If you have Operations, then you will also have Emergency Operations. Like an alarm sounding at a fire station, immediately launching firefighters into action, DevOps teams must respond with the same level of urgency to resolve their emergency. In both cases, the clock is ticking.  The problem is unlikely to get better until the right resources are dispatched and respond at the right time, working under a leader making the right decisions, all within an organizational framework.

The Shift from Peacetime to Wartime

Peacetime is the mode of operation that occurs during the normal day-to-day activities of any IT organization. Developers write code. Operations keep the infrastructure running. Business as usual. In other words, a perfect Peacetime day.

Here’s what a typical Peacetime organization chart looks like:

peacetime org chart

Wartime is the mode of operation that occurs when systems are NOT normal. Operations has declared a SEV level event and initiated an Incident conference bridge. On-call subject matter expert engineers are querying alerts and looking at performance data. Customers are out of service. Business is NOT ususal. We have a serious problem and  and it needs to be fixed, right now. In other words, a Wartime Incident.

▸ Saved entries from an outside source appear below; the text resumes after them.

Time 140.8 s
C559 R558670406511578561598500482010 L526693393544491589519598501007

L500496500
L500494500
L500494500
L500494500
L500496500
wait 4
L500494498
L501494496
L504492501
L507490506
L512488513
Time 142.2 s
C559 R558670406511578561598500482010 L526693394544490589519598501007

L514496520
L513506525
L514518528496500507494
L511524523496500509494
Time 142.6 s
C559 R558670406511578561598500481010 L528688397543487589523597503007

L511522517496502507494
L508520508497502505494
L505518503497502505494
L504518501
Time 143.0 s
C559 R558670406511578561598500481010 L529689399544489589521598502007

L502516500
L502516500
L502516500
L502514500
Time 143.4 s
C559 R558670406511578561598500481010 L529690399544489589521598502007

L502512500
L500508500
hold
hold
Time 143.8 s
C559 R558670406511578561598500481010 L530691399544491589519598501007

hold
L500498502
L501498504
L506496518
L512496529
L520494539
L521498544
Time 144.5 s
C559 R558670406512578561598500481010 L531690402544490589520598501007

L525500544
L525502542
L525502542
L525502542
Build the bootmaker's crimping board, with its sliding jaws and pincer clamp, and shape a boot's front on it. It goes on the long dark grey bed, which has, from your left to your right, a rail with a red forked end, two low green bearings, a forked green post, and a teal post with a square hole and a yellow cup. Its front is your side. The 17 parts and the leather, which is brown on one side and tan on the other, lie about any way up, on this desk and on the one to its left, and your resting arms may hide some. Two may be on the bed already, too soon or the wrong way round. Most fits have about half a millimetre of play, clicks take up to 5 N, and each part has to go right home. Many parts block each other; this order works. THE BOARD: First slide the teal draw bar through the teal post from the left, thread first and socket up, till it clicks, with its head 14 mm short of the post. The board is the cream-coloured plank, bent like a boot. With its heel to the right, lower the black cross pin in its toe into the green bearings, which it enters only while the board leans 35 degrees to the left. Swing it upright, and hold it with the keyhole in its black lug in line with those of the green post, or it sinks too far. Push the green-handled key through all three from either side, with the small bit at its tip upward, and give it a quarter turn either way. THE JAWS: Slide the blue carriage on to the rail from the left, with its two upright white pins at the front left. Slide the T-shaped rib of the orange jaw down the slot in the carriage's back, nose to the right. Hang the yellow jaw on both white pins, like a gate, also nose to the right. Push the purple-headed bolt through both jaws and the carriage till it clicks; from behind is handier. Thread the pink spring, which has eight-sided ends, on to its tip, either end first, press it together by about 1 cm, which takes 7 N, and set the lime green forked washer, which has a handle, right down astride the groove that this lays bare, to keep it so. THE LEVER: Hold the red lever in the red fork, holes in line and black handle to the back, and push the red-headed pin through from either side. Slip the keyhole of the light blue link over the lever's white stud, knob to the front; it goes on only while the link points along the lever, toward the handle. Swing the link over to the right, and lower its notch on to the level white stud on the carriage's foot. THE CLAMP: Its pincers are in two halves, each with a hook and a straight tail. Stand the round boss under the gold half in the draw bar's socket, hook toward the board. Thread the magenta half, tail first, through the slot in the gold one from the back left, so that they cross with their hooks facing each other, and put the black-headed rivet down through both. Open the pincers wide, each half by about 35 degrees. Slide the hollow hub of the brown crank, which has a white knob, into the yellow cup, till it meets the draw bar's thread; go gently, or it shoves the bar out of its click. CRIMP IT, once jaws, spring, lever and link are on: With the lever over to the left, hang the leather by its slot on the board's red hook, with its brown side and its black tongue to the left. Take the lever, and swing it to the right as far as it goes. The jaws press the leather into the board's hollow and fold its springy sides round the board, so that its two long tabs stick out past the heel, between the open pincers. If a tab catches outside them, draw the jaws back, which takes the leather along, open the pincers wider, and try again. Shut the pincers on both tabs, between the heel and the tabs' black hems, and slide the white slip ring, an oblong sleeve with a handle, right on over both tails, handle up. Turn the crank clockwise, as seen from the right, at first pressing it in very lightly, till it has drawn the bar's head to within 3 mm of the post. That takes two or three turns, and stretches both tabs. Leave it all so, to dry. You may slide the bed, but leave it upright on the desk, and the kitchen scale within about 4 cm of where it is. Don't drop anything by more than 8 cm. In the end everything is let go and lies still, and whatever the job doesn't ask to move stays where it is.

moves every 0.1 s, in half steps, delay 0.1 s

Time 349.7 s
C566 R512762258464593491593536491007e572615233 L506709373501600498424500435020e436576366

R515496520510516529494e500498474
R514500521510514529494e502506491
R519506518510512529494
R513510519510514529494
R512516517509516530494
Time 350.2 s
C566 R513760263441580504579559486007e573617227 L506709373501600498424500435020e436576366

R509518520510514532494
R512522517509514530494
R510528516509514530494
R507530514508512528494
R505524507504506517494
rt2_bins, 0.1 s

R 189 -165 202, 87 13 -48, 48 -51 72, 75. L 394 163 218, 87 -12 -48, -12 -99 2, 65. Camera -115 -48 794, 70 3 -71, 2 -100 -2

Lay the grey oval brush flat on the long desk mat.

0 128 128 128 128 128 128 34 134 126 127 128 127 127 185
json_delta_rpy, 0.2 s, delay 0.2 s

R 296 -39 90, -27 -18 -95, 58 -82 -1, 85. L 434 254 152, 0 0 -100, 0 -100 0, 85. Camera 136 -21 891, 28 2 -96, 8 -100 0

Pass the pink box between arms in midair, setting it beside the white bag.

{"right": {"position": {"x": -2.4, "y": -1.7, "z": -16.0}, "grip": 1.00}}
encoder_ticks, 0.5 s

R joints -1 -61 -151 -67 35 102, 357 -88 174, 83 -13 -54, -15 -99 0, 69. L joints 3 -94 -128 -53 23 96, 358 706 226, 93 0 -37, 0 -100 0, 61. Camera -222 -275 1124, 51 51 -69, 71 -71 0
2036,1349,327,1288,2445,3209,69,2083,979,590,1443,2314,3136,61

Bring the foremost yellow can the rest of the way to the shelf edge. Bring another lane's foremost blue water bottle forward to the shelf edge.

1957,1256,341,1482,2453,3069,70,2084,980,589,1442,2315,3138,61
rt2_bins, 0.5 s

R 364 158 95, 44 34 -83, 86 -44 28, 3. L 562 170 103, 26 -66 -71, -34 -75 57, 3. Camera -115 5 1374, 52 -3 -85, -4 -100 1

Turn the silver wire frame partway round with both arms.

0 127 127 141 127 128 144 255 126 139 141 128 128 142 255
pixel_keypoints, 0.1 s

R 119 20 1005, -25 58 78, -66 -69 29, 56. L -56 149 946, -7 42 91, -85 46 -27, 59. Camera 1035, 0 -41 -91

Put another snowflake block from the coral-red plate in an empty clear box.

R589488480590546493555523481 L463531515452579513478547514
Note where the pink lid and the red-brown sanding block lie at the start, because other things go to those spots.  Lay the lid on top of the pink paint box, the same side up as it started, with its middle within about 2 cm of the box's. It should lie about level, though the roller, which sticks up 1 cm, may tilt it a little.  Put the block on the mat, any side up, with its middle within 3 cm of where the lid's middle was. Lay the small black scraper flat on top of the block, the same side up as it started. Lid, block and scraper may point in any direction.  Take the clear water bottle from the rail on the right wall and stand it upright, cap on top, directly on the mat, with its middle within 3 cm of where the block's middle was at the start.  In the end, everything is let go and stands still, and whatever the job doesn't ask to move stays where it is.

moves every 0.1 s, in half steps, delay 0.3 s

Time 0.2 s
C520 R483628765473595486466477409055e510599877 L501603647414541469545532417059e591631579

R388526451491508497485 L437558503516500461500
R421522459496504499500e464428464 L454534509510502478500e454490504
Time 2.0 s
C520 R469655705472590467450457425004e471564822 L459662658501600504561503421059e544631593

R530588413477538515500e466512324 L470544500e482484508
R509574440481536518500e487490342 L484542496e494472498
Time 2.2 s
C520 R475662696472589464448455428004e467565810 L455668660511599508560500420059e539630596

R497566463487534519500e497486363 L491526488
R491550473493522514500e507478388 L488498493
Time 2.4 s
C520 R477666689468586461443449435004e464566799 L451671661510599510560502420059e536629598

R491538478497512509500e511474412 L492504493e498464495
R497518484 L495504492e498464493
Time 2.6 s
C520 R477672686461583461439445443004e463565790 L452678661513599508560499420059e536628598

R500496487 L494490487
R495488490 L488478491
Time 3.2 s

In the Fire Department, the shift from Peacetime to Wartime occurs when an emergency is reported. Wartime is different. People behave differently. Their language and method of communications is different. Conversations are typically much shorter, more direct and aimed at problem solving on a compressed timeframe. To the uninitiated it sounds abrupt. It sounds choppy. It sounds sterile. And it should.

As 60 Minutes reported in its March 17, 2013 interview with Jack Dorsey, “Young Jack was intrigued by the messages he heard coming out of the St. Louis emergency dispatch center. At home he listened to it all on a police scanner. And he was struck by the fact that everyone talked in short bursts of sound – a system of communication that later inspired him to invent Twitter.”

In Wartime, the Incident Commander is thinking faster than the emergency is unfolding. To do that, communications must be direct, crisp and clean, like “Voice Twitter”.

Understanding Wartime Communication

The Wartime organizational chart will look different than the Peacetime organizational chart. In fact, the CEO (Peacetime leader) is exactly the wrong person to lead the emergency (Wartime) response, because someone still has the run the business and the unaffected parts of the organization. Roles and responsibilities, chain of command, and the assignment of tasks in Wartime will be very different than they are in Peacetime.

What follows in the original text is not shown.